How to display user activities/actions within application (Best Practices)

Summary:
As users take actions within our application (update forms, post new creations, download artifacts, etc) our application needs to save who did what for auditing and logging. Finally, we need to be able to display that information back to our end users. What information from an Auth0 user ID token is best to save and how to display it back in a human consumable way? What is the fastest way to get this information back to an end-user?

Sample Use Case Story:

Jack, auth0 user ID: “auth0|5b5ehashhashhash”, authenticates with Auth0 and has his user roles checked within our system. Jack edits a form and submits and update to it. The system authorizes him against his roles and allows the action. Along with the new form edits we log whom last edited it (Jack) and the time it was edited. Jack can now see the updated form and that he is the last editor of it. Specifically, Jack see’s his user-chosen nickname “Jack” as the last editor and the system has securely saved a value representing “Jack” that may or may not be his user ID, his nick name or some combination thereof.

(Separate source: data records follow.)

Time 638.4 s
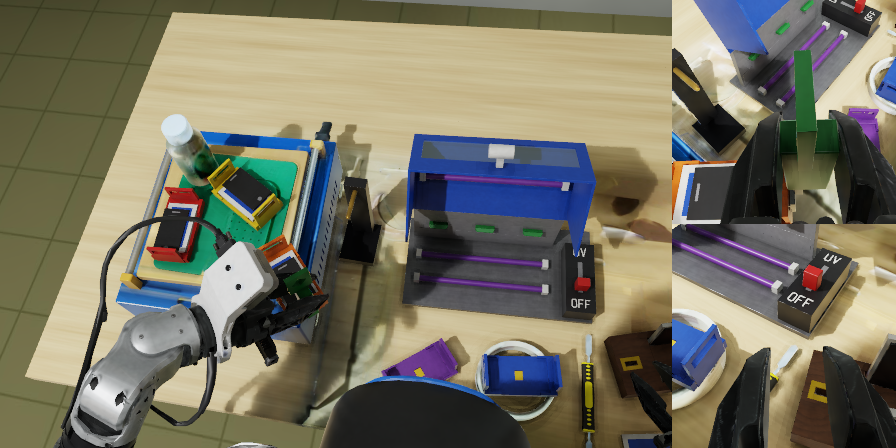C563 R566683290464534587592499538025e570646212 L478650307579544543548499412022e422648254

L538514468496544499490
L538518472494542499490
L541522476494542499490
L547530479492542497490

Jim now logs in and wants to see who all has been editing documents. Jim queries the system and receives back a list of User Information Values that allow him to see various user-chosen nicknames representing themselves. This way Jim knows that Jack modified a document that he wasn’t supposed.

Assumed Implementation:
Our system should store the Auth0 customer ID for every action a user takes and should pluck that customer ID out of the auth Token that is passed in on every request. Then, upon retrieval, the system should query Auth0 for each of the unique customer IDs and return back to the UI/end-user a fully populated object of the customer ID and that user’s chosen nick-name for display purposes (along with any other system proprietary data that was requested). This implementation makes data retrieval take slightly longer as a second lookup call to Auth0 must be made before returning data to the UI.

Alternative Implementation:
Our system should store the Auth0 customer ID for every action a user takes and should pluck that customer ID out of the auth Token that is passed in on every request. Then, upon retrieval, the server sends to the UI the customer ID. If the UI wants to display more information about that ID (like the nick-name) an additional query will be made that fetches that user’s information. Thus a total of two calls will be made: 1) server stored data 2) any user nick-names we wish to display. That way the penalty for user lookup could be separated if there is value in the data before knowing the usernames.

Ideal Implementation:
User nickname and User Id is returned from the server and the nickname doesn’t get out of sync with updates made to Auth0 without having to pay expensive time looking up values.